Pas du tout. On prend chaque course comme une course isolée. Même si je devais obtenir un podium sur le Tour de France, on serait déçus de ce qu’il s’est passé plus tôt dans la saison. Le Tour n’est qu’une seule course sur laquelle on doit se concentrer. Il n’y a pas de pression particulière. Et même si nous avions gagné toutes les classiques, le Giro ou toutes les courses du calendrier jusqu’à aujourd’hui, on voudrait toujours essayer de gagner le Tour. Ça ne change rien.

Et votre victoire sur le Dauphiné, est-ce que ça change quelque chose dans votre approche du Tour ?

Rien, vraiment. Parce que j’oublie toujours les victoires, je vous l’ai dit. Ça donne juste à l’équipe un peu plus de confiance sur ce qui est possible en juillet. Mais pour moi, ça ne change rien. Mon résultat sur le Dauphiné aurait pu être différent, j’aurais abordé le Tour de la même manière.

Pensez-vous que le fait d’avoir été moins en vue en ce début de saison sera un avantage sur le Tour face à vos adversaires ?

Oui, je pense. Ce sera l’un des Tours de France les plus relevés de ces dernières années compte tenu des coureurs au départ. Ça va rendre les neuf premiers jours de course très tendus, stressants, nerveux. Si l’on regarde tous les candidats au podium, c’est une très longue liste. Mais au premier jour de repos, elle devrait déjà être un peu plus courte. J’ai étudié le parcours, et je pense que c’est le Tour de France le plus dur auquel j’ai jamais participé. Ce sera une belle bataille.

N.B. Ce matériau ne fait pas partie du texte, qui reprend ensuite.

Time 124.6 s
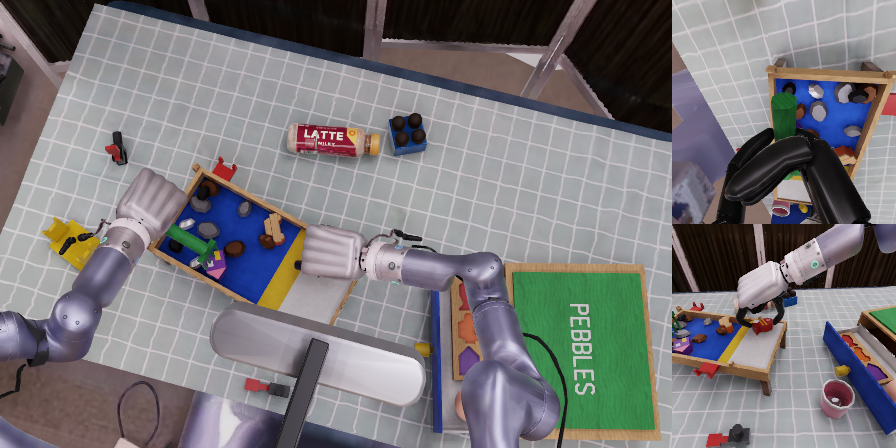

Êtes-vous plus ou moins confiant que l’an dernier ?

(Il réfléchit) Je ne sais pas… Je dirais que j’ai davantage confiance en mes capacités qu’il y a un an, du fait de ce que j’ai accompli notamment l’an passé sur le Tour. Terminer sixième, cela m’a donné beaucoup de confiance. C’est donc certain, je crois davantage en mes chances de podium cette année. Mais la confiance est quelque chose de particulier, un sentiment étrange (rires).